Levels of mRNA (relative to actin) by RT-PCR of Npy (A), Agrp (B) and Pomc (C) from hypothalamus of 3-month-old chow-fed male mice of the indicated genotypes. (D) Ratio between Agrp and Pomc mRNAs (from B, C) for the indicated genotypes. Data are presented as mean±SEM; * p<0.05 for indicated comparisons. (n=4–5).

Figure 5

Glucose homeostasis in bIrs2^−/−·Irs4^−/y mice. (A) Fasted and (B) fed blood glucose for 3 month-old male mice. (C) Glucose tolerance test of 3 month-old male mice (n=10/genotype). (D) Insulin tolerance test of 4 month-old male mice (n=9–10/genotype). (E) HOMO2-IR index of insulin resistance (IR) and (F) fasting serum insulin levels (n=10/genotype) for 9 month-old male mice of the indicated genotypes. Data are expressed as mean±SEM. * p<0.05 for indicated comparisons.

Figure 6

(A) Representative H&E staining of pancreatic sections of bIrs2^−/−·Irs4^−/y mice, Irs4^−/y mice, bIrs2^−/− mice and Irs2^L/L mice at indicated ages. (B) Quantification of total pancreatic area occupied by β cells in bIrs2^−/−·Irs4^−/y mice, Irs4^−/y mice, bIrs2^−/− mice and Irs2^L/L mice.
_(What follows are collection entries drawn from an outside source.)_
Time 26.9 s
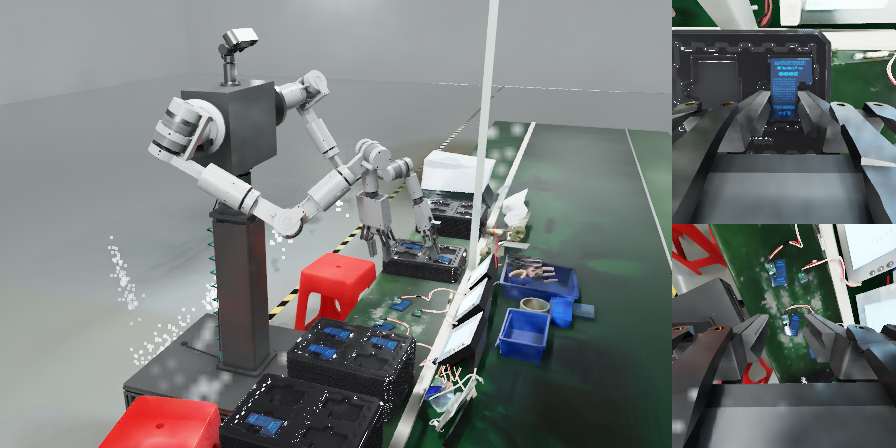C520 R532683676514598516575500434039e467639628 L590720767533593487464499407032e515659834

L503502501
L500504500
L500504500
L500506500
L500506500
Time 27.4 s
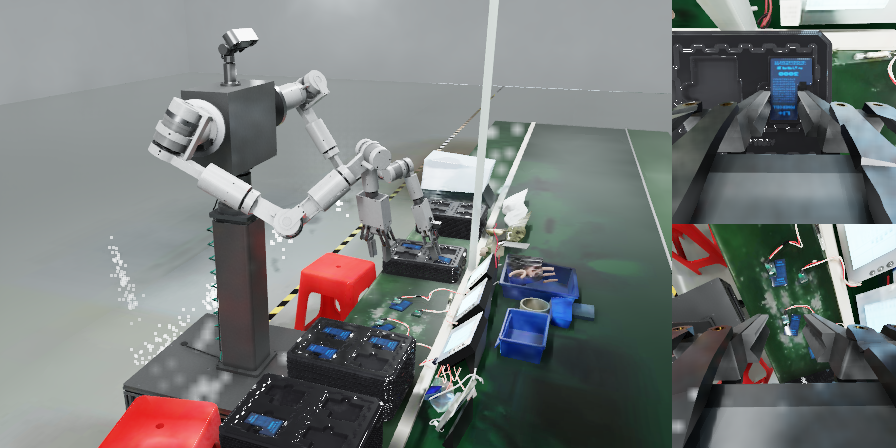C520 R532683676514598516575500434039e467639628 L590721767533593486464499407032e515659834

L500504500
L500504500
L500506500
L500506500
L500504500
Data are presented as mean±SEM; * p<0.05. (n=4–5) compared to other genotypes.

Figure 7

Lepr^∆Irs2-mice and Lepr^∆Irs2·Irs4^−/y-mice display similar body weight and normal blood glucose levels. (A) Average body weights of 3 month-old male bIrs2^−/−·Irs4^−/y-mice, Irs4^−/y mice, bIrs2^−/− mice, Irs2^L/L mice and Lepr^∆Irs2-mice and Lepr^∆Irs2·Irs4^−/y-mice. (B) Fed blood glucose levels of 3 month-old male Irs2^L/L mice, Lepr^∆Irs2-mice and Lepr^∆Irs2·Irs4^−/y-mice. Mean±SD; n=6–8/genotype, *p<0.001 for indicated comparisons.